Spot gas at the AECO storage hub in Alberta was quoted at C$1.725-1.73 per gigajoule (GJ), up about three cents from Wednesday's levels.

Meanwhile, both April and summer AECO were talked steady to firmer at C$1.70-1.72, while one-year business starting in November was reported at C$2.22-2.24 per GJ.

With temperatures in southern Alberta expected to remain a few degrees below freezing until this weekend, traders said they were not anticipating a sharp change in prices in the near term.

Keeping a lid on prices, traders said, was the ongoing maintenance on TransCanada PipeLines' mainline. The work, which was scheduled to last through March 27, is restricting about 156 million cubic feet a day of interruptible gas and thereby backing the supply into Alberta.
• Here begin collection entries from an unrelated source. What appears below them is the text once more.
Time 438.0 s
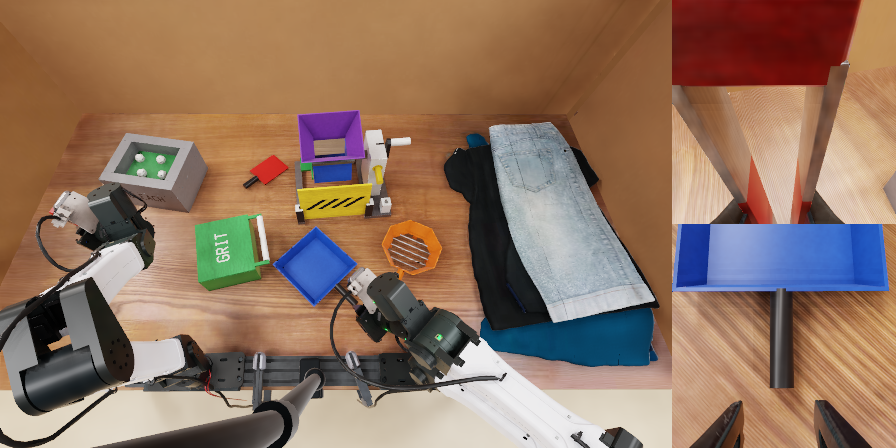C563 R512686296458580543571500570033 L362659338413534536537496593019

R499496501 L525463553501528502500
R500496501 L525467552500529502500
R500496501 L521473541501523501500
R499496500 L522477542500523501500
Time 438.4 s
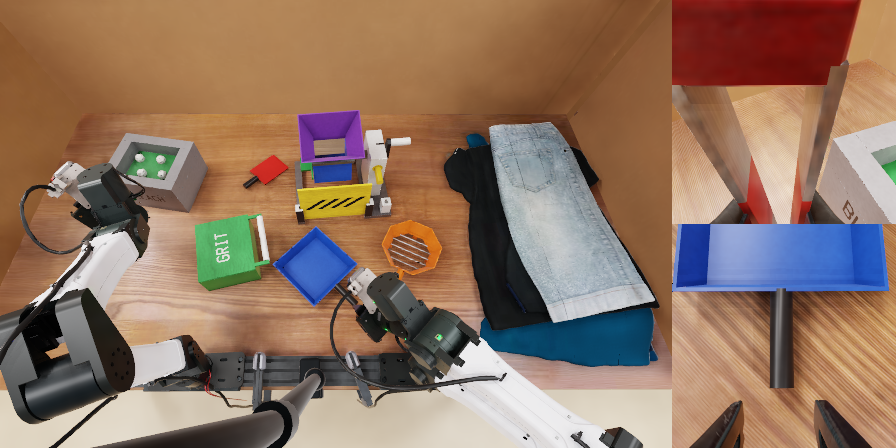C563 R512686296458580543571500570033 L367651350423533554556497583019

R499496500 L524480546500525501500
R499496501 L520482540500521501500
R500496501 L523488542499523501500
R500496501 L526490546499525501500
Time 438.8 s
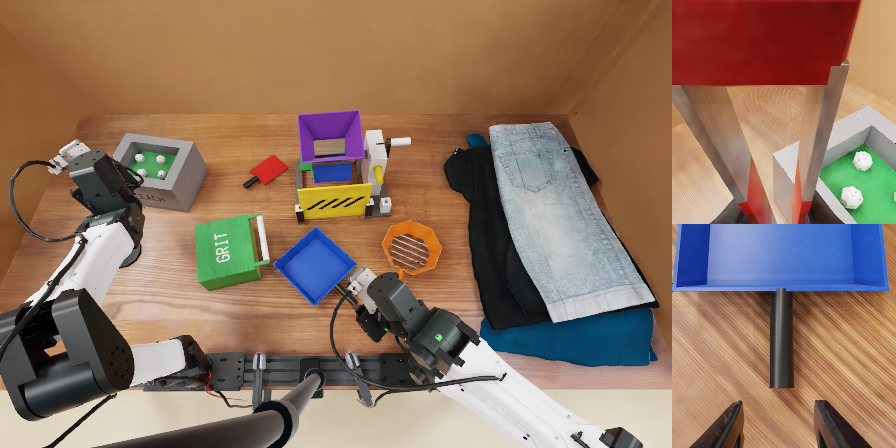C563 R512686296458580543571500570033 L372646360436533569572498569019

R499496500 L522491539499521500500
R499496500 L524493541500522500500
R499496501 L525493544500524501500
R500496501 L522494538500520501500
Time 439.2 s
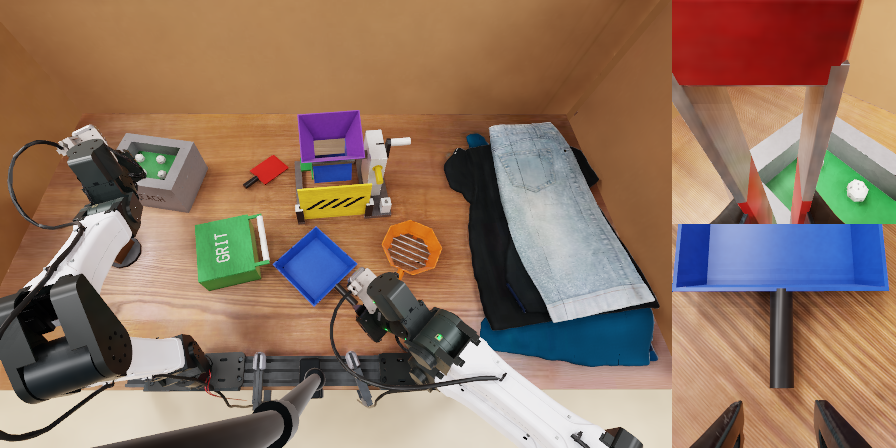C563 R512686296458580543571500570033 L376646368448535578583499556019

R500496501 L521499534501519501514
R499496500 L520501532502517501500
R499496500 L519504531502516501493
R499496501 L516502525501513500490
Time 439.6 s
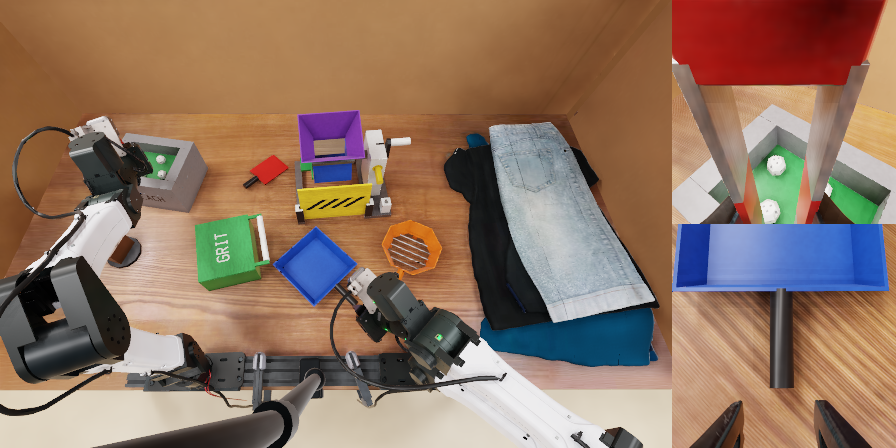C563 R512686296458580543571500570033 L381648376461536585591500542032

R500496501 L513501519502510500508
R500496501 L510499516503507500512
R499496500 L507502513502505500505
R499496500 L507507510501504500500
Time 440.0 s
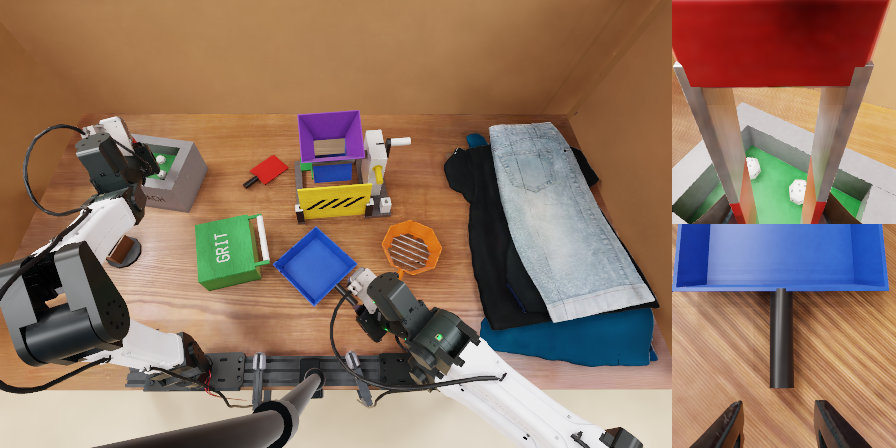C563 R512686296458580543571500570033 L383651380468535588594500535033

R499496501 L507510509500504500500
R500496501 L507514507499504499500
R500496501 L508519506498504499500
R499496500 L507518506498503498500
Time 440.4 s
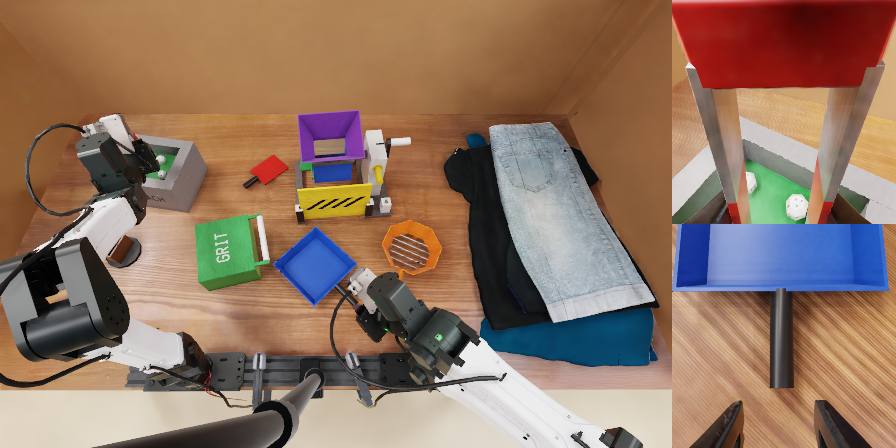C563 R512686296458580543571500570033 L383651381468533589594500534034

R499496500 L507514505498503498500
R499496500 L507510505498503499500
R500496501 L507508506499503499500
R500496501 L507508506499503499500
In the export market, prices at Sumas, Wash., were also quoted about four cents higher in a wide range of US$1.55-1.67 per million British thermal units (mmBtu) as colder-than-normal and snowy conditions continued in the U.S. Northwest.

Conversely in the East, gas at Niagara in southern Ontario was talked at US$2.31-2.36 per mmBtu, off about three cents from Wednesday.

Traders blamed the Niagara price drop on the gradual softening in the U.S. market and the decline in futures.